P(H_{1}|D)=c\cdot P(H_{1})\cdot P(D|H_{1})

P(H_{2}|D)=c\cdot P(H_{2})\cdot P(D|H_{2})

where the constant c has to be chosen so that the sum of the two probabilities is 1, i.e.

c={\frac {1}{P(H_{1})\cdot P(D|H_{1})+P(H_{2})\cdot P(D|H_{2})}}

This theorem is a simple consequence of the definition of conditional probabilities.

A worked example

To illustrate, suppose there are two bowls full of cookies. Bowl #1 has 10 chocolate chip and 30 plain cookies, while bowl #2 has 20 of each. Somebody randomly picks a bowl, and then randomly picks a cookie. The cookie turns out to be a plain one. How likely is it that he picked it out of bowl #1?

Intuitively, it seems clear that the answer should be more than 50%, since there are more plain cookies in bowl #1. The precise answer is given by Bayes' theorem. H₁ corresponds to bowl #1, and H₂ to bowl #2. Since the bowl was picked randomly, we know P(H₁) = P(H₂) = 50%. The "data" D consists in the observation of a plain cookie. From the contents of the bowls, we know that P(D | H₁) = 75% and P(D | H₂) = 50%. Bayes' formula then yields

{\begin{matrix}P(H_{1}|D)&=&{\frac {P(H_{1})\cdot P(D|H_{1})}{P(H_{1})\cdot P(D|H_{1})+P(H_{2})\cdot P(D|H_{2})}}\\\\\ &=&{\frac {50\%\cdot 75\%}{50\%\cdot 75\%+50\%\cdot 50\%}}\\\\\ &=&60\%\end{matrix}}

Initially, we estimated that he would pick bowl #1 with 50% probability, but after observing the plain cookie, we adjust our estimate to 60%.

The theorem is also true if we have more than just two hypotheses, say H₁, H₂, H₃, ..., of which precisely one is true.
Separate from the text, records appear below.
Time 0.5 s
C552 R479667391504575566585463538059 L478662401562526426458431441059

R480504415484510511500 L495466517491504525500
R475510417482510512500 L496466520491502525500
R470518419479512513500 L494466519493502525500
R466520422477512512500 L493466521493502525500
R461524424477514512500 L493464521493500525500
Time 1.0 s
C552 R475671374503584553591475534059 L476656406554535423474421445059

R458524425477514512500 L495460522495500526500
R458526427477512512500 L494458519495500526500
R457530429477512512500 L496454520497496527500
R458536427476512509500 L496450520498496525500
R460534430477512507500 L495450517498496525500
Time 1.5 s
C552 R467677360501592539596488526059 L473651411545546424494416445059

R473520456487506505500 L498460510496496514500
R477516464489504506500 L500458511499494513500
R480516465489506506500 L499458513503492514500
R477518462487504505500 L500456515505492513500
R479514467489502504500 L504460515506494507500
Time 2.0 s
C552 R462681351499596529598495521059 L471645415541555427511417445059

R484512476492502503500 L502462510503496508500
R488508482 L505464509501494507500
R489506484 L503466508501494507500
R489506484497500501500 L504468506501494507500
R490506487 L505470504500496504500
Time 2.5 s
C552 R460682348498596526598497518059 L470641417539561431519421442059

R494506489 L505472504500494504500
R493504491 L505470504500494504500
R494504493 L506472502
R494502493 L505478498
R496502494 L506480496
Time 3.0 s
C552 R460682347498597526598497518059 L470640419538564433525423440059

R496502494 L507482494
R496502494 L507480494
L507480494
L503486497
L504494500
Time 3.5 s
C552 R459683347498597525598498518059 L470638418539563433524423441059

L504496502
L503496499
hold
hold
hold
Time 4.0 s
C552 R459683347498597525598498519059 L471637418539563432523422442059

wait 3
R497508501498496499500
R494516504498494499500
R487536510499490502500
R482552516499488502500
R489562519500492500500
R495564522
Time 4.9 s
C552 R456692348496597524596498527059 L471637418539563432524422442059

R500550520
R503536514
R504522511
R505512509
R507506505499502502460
Suppose we know the prior probability distribution

(P(H₁), P(H₂), P(H₃), ...)

as well as the likelihood function

(P(D|H₁), P(D|H₂), P(D|H₃), ...)

Then the posterior probability distribution

(P(H₁ |D), P(H₂ |D), P(H₃ |D), ...)

can be found by multiplying the prior probability distribution by the likelihood function and then normalizing, so that we have

(P(H₁|D), P(H₂|D), P(H₃|D), ...)

= c × ((P(H₁) P(D|H₁), P(H₂) P(D|H₂), P(H₃) P(D|H₃), ...).

Here again the constant c must be so chosen as to make the sum of the posterior probabilities equal to 1.
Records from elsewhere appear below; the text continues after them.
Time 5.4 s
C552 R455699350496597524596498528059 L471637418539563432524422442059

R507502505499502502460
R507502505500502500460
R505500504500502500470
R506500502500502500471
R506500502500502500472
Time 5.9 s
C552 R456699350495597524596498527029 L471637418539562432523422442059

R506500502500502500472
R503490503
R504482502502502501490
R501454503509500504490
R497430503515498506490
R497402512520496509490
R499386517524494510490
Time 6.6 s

The continuous case of Bayes' theorem also says the posterior distribution results from multiplying the prior by the likelihood and then normalizing. The prior and posterior distributions are usually identified with their probability density functions.
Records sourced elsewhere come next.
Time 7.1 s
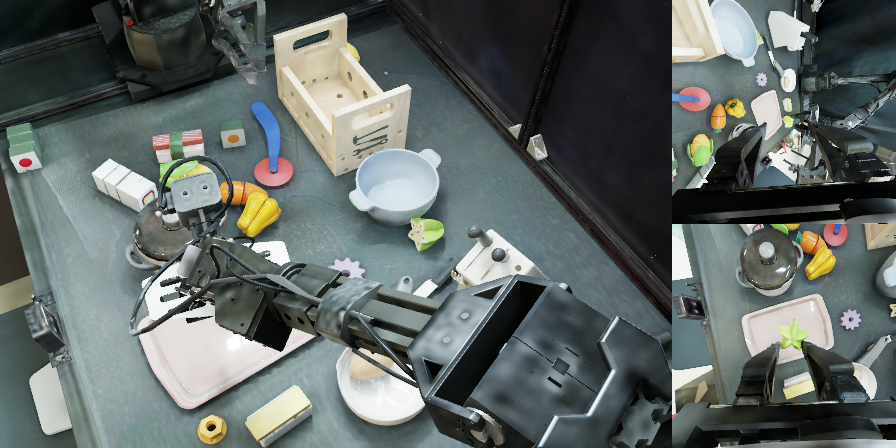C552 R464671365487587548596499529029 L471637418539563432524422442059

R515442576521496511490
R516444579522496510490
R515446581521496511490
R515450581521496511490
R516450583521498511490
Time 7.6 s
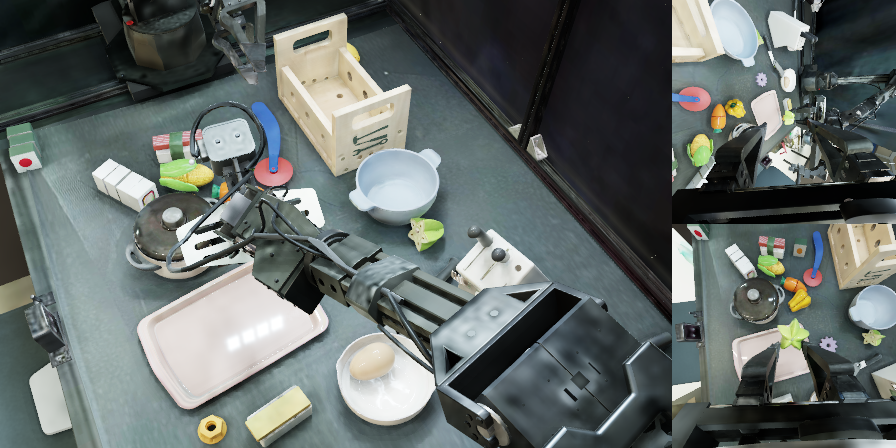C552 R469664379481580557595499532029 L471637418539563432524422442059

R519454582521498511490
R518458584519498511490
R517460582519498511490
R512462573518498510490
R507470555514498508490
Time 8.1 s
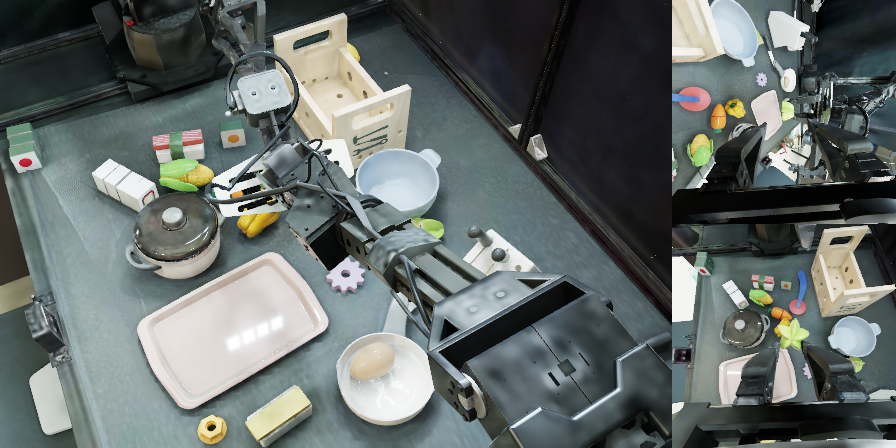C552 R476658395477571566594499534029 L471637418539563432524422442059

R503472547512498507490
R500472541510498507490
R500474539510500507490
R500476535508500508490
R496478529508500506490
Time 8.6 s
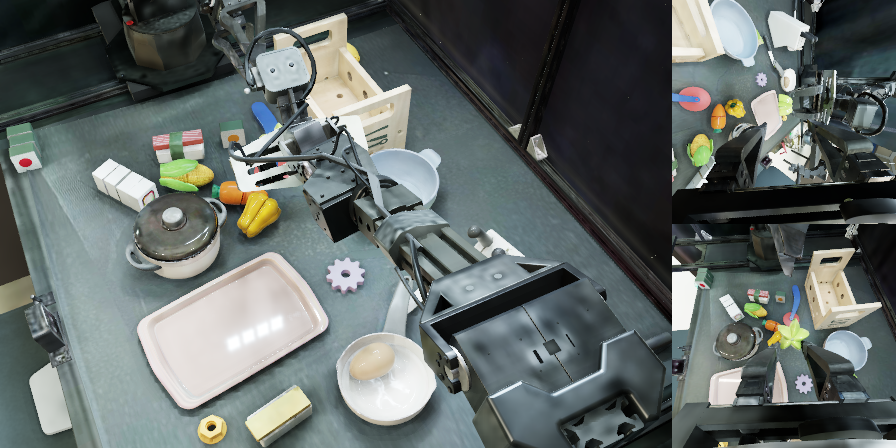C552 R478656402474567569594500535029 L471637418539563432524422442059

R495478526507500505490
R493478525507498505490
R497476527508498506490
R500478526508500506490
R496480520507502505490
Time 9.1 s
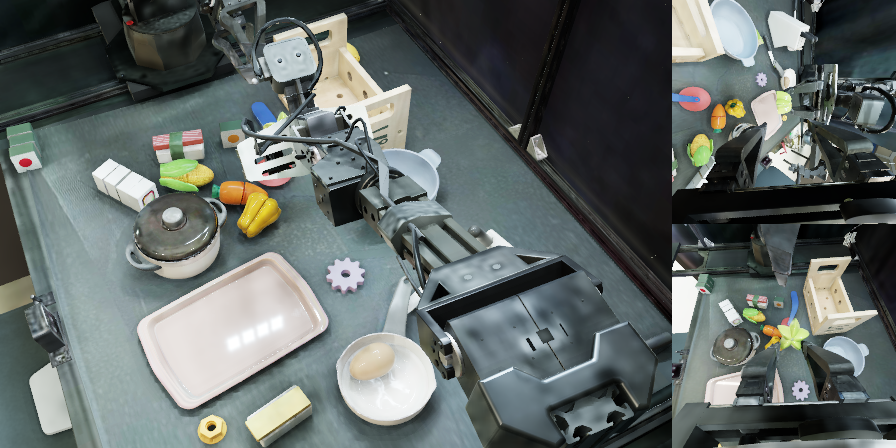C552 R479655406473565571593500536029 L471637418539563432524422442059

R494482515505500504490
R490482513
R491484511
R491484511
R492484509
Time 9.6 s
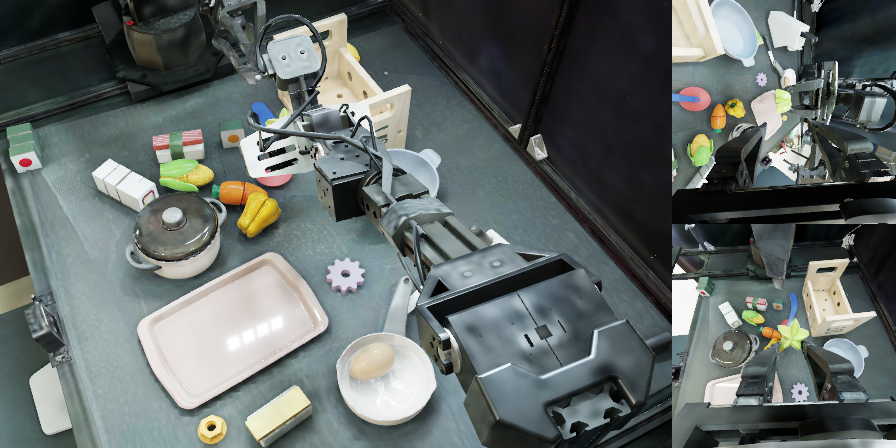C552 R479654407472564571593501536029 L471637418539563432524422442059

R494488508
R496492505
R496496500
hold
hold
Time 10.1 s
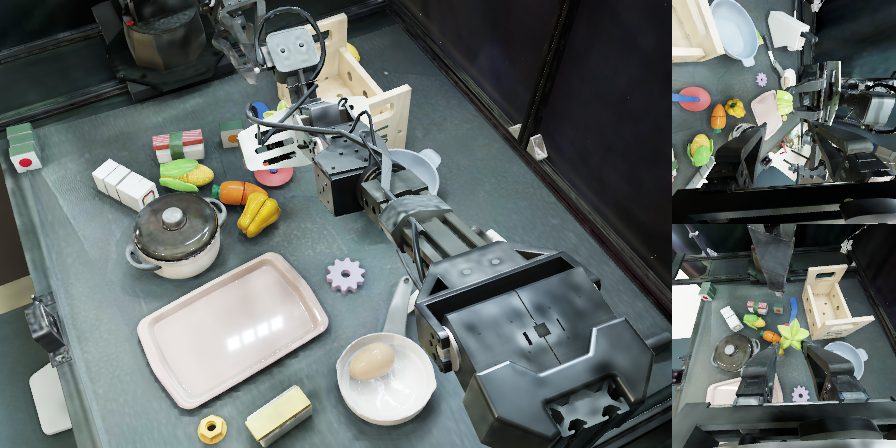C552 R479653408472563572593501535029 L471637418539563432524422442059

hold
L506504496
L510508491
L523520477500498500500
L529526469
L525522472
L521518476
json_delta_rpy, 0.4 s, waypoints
For example, suppose the proportion of voters who will vote "yes" is an unknown number p between 0 and 1. A sample of n voters is drawn randomly from the population, and it is observed that x of those n voters will vote "yes". The likelihood function is then

L(p) = [constant] p^x (1 − p)^n−x.

Multiplying that by the prior probability density funtion of p and then normalizing gives the posterior probability distribution of p, and thus updates probabilities in light of the new data given by the opinion poll. Thus if the prior probability distribution of p is uniform on the interval [0,1], then the posterior probability distribution would have a density of the form

f(p|x) = [constant] p^x (1 − p)^n−x

and this "constant" would be different from the one that appears in the likelihood function.

Bayesianism

Bayesianism is the philosophical tenet that the rules of mathematical probability apply not only when probabilities are relative frequencies assigned to random events, but also when they are degrees of belief assigned to uncertain propositions. Updating these degrees of belief in light of new evidence almost invariably involves application of Bayes' theorem.